J'ai recherché le mot "gambader" que j'étais supposée avoir écrit et in fine, je l'ai trouvé.. désolée si Space Cadet l'a trouvé peu approprié.. c'est un point de vue.. en général, elle gambadait mais cette nuit-là elle joggait...:-)

Effectivement pour moi, le vendredi n'est pas le jour idéal.. mais bon, j'essaie quand même de poster ma contribution..

Nathafi
avatar 10/12/2016 @ 11:05:29

Je lisais ton commentaire, Darius, mais il me semble que si, tu peux écrire plus gai, j'ai un souvenir de texte qui m'avait agréablement surprise :-)

Mais ce n'est rien, c'est un beau texte que tu nous proposes ici, touchant, qui me rappelle une amie... On sent le poids de la solitude

Tistou 10/12/2016 @ 11:25:53

Je lisais ton commentaire, Darius, mais il me semble que si, tu peux écrire plus gai, j'ai un souvenir de texte qui m'avait agréablement surprise :-)

Mais ce n'est rien, c'est un beau texte que tu nous proposes ici, touchant, qui me rappelle une amie... On sent le poids de la solitude

Le poids de la solitude.
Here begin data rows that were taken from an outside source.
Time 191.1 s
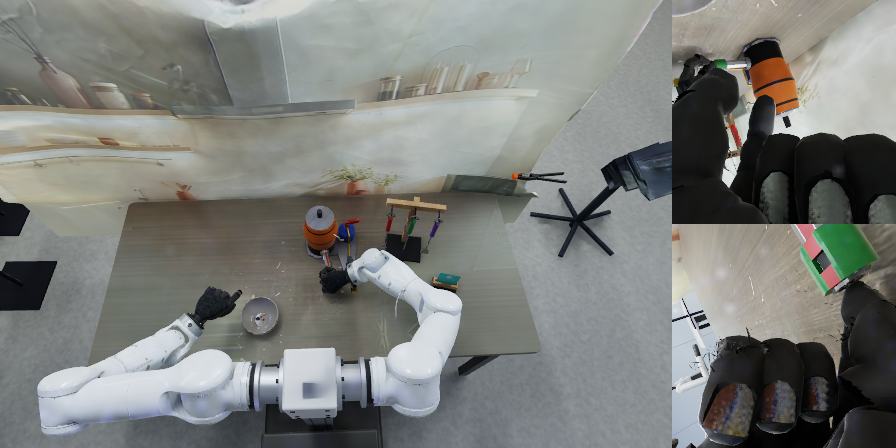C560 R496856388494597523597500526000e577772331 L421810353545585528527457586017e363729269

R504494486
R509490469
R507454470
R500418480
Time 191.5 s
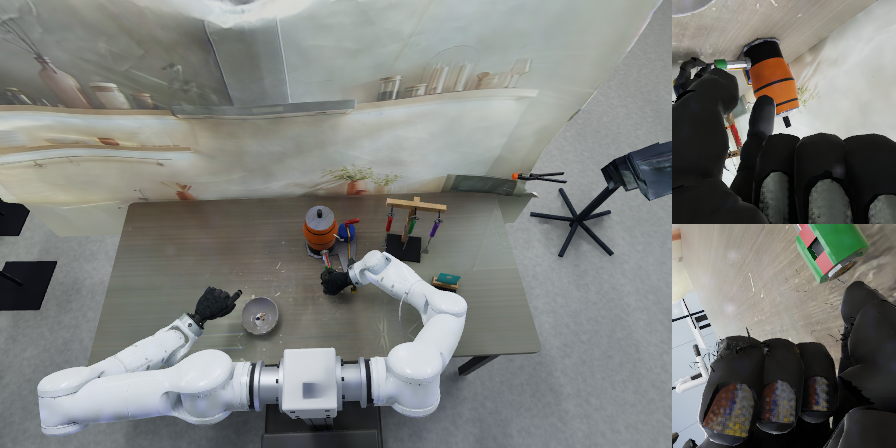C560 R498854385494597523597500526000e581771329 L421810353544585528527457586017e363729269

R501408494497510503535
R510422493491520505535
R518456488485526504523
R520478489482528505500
Oui c'est ça ... D'ailleurs Darius, en terme de solitude, ton texte tu l'as écrit toute seule ! Je veux dire sans la dynamique et l'excitation de ceux qui le font ensemble, au même moment, sous le même "joug". Et ça doit enlever quelque chose ? Me semble. Va falloir trouver une solution ; hors Vendredi soir ?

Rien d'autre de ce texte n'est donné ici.